As investors face increased exposure to climate-related risks – and new regulations – sustainability is becoming an important part of their strategic investment decisions. There are clear signs that ESG investing is turning mainstream. At Nordea we are well prepared as it’s our strategy to support the companies we are invested in to transition to a more sustainable business model.
Nordea has for the last couple of years significantly enhanced our commitment to ESG (Environmental, Social and Governance). We have widen the scope, both when it comes to product offering and in the use of research and data to further integrate ESG scoring into the larger investment universe.
Last year, we also ramped up our engagement activities in the companies we are invested in and voted on thousands of proposals at over 500 Annual General Meetings and Extraordinary General Meetings, a 14% increase over the prior year.
Engagement the preferred approach
“Nordea is an active owner, it’s our policy to engage with the companies in our portfolios.

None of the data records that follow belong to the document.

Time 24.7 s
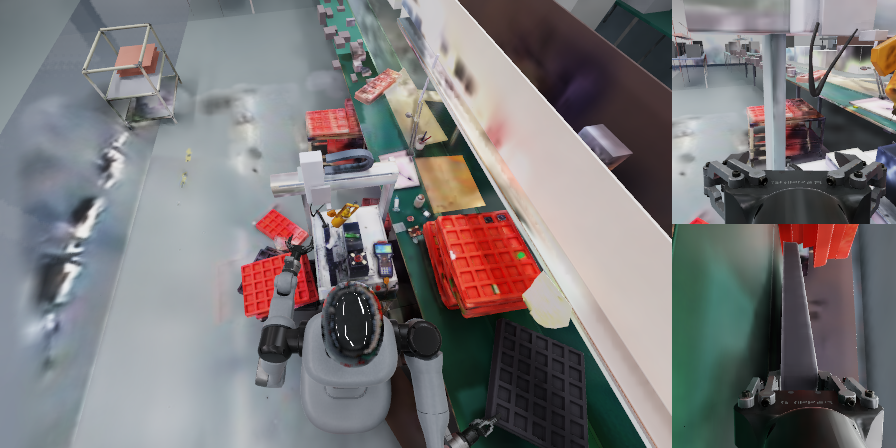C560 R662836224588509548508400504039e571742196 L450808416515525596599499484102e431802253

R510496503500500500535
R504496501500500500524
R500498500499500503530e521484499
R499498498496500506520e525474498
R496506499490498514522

We believe that ensuring good ESG practices in our funds’ holdings is an important part of safeguarding the long-term interests of shareholders and society,” says Eric Pedersen, Head of Responsible Investments at Nordea Asset Management.

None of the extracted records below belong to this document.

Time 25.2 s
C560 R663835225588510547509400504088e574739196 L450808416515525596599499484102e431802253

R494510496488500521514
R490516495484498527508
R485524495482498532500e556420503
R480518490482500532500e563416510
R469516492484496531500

Nordea Asset Management’s engagement activities are carried out on behalf of all our funds and generally falls into three categories:
Norms- and incident-based engagement: engaging with companies breaching international norms or conventions or companies having ESG-related incidents.
Investment-led engagement: engaging with companies on their financially material ESG risks and opportunities.

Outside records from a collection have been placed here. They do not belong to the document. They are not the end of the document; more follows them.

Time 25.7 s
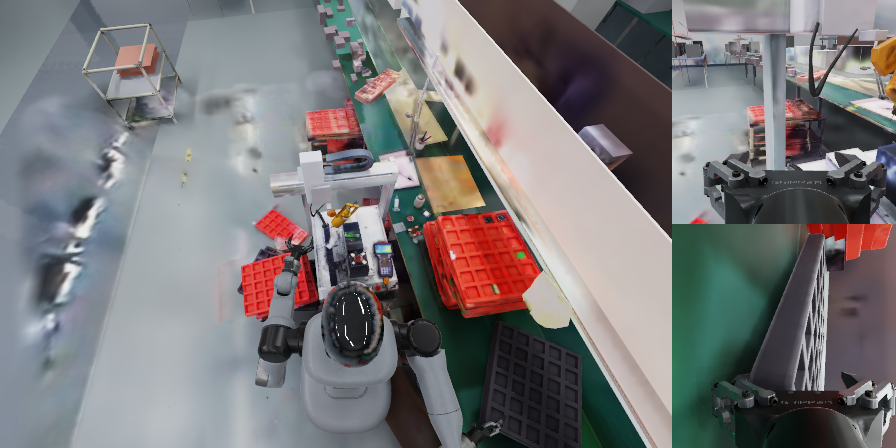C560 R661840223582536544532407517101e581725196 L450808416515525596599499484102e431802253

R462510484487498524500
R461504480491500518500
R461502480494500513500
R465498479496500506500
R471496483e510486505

Thematic engagement: engaging on specific themes such as climate change, biodiversity/water, human rights and good corporate governance, including AML, diversity etc.
Recent examples of engagements are the coalition of investors Nordea has led against the construction of the coal plant Vung Ang 2 in Vietnam, the engagement with the Government of Brazil around deforestation and our long-term engagement with the pharmaceutical industry in India.
“We use several different active ownership tools in our engagement process,” explains Eric Pedersen. “We collaborate with other investors, sign letters to management and board of directors, go on field visits and make our voice heard through voting and filing shareholder proposals. The effectiveness of the tools depends on the individual case. Currently, because of the COVID-19 situation, we use Teams and Zoom meetings to keep in touch with the companies we engage in.”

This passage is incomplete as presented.